#5 Holy Motors (dir. Leos Carax):
Throughout Holy Motors, there are clues and reflexive statements aligning the seemingly random journey to a larger commentary on film as a technologically-based medium going through what is either a growth spurt or the beginnings of a death rattle. At the same time, one can easily read the same cues as a statement on identity. Carax has designed a film that is open to competing interpretations and even enjoyable if no attempts at analysis are made at all. Has there been a more interesting and weird use of motion capture technology this year (or ever)? I think not. To quote a woman who saw the same screening I attended: "can anybody explain to me what THAT was about?"
Holy Motors is currently still in theaters. Hit up Mr. Movie Times for details of when and where.
#4 The Master (dir. Paul Thomas Anderson):
Paul Thomas Anderson doesn't usually swim in the shallow end of the pool when it comes to story. But with The Master, he's produced a film that barely seems interested in its own plot, choosing to devote excessive amounts of time to being present with its characters while slowly abandoning thread after thread of story they inhabit.

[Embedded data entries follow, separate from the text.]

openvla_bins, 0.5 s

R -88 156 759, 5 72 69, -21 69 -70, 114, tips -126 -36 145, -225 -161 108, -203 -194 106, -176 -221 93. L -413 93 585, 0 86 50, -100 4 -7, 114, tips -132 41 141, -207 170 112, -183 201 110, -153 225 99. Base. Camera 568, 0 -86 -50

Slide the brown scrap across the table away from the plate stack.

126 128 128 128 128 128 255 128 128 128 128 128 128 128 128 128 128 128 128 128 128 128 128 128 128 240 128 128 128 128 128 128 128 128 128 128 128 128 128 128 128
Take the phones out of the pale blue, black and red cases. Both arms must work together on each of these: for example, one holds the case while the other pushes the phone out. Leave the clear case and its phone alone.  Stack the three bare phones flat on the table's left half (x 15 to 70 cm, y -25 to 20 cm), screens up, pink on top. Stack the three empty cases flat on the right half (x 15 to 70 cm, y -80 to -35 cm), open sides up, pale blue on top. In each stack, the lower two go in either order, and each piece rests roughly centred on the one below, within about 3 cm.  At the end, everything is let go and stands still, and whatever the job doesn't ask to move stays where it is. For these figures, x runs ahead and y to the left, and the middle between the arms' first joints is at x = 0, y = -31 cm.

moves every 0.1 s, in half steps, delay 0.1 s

Luckily, Anderson's provided the audience with two of the more interesting characters he's ever drawn in Freddie Quell (Joaquin Phoenix) and Lancaster Dodd (Philip Seymour Hoffman). The static created between these two men says more about what The Master truly is than any piece of exposition or connect-the-dots plotting ever could. They are the story.
Read my review of The Master here.
The Master is scheduled for release on DVD & Blu-ray on February 26th.

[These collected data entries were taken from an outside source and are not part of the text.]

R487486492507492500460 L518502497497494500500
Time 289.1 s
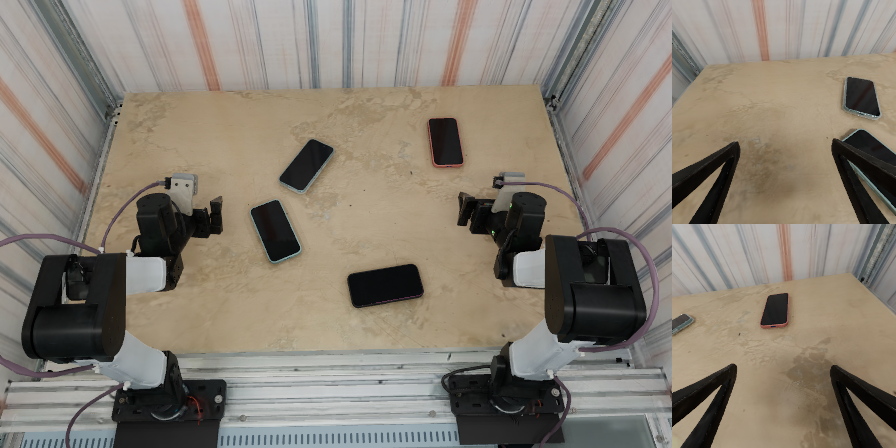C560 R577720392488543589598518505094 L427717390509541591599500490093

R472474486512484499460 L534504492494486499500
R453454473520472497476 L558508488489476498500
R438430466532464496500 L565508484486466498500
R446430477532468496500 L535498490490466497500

#3 Wuthering Heights (dir. Andrea Arnold):
Read my review of Wuthering Heights here.
Wuthering Heights is currently unavailable on DVD & Blu-ray in Region 1. It will presumably be release on home video sometime in 2013 in the U.S.
#2 5 Broken Cameras (dir. Emad Burnat & Guy Davidi):
Back in April, I wrote that, "I don't think I've seen a more affecting documentary this year than Emad Burnat and Guy Davidi's 5 Broken Cameras." It's still true. There hasn't been a week all year that I haven't thought about this film at least once. I could say a lot more about it, but, really, everyone should just watch it instead.

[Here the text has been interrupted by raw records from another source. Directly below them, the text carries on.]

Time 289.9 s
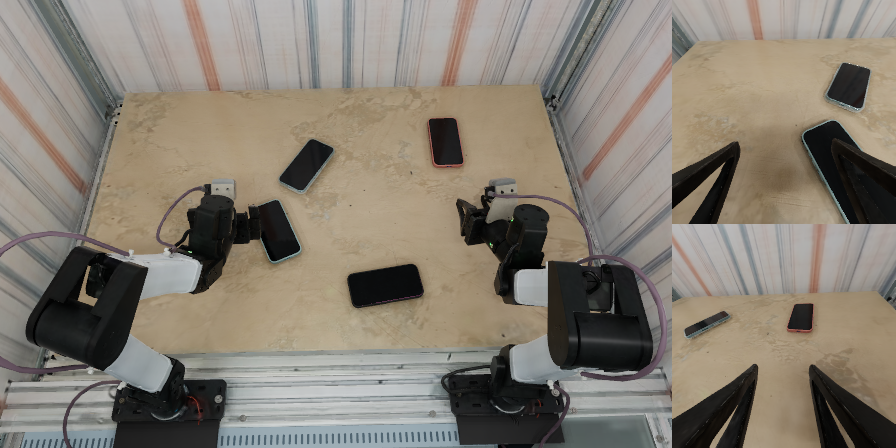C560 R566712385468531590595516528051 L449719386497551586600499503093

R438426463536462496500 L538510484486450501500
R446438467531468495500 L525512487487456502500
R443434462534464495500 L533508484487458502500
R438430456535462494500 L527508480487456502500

Read my review of 5 Broken Cameras here.
5 Broken Cameras is scheduled for release on DVD on January 15th.
#1 Once Upon a Time in Anatolia (dir. Nuri Bilge Ceylan):
I viewed Nuri Bilge Ceylan's Once Upon a Time in Anatolia just before it screened at last year's Portland International Film Festival. I knew that night that there was little chance that I'd encounter another film that could top it in 2012, despite there being ten months left in the year. When writing about it later, I hinted that the plot of the movie is a diversion from what the film is actually about. Most films about a search for a body at night wouldn't stray far from the urgency of that charge. Ceylan's film turns the floodlights directly on the men carrying out the search.
Once Upon a Time in Anatolia tells us more about those men than anything related to the crime being investigated. A completely original, utterly patient, and truly satisfying tale. It's a stone-cold masterpiece; one for the ages.
Once Upon a Time in Anatolia is currently available on DVD & Blu-ray and can be streamed via Netflix.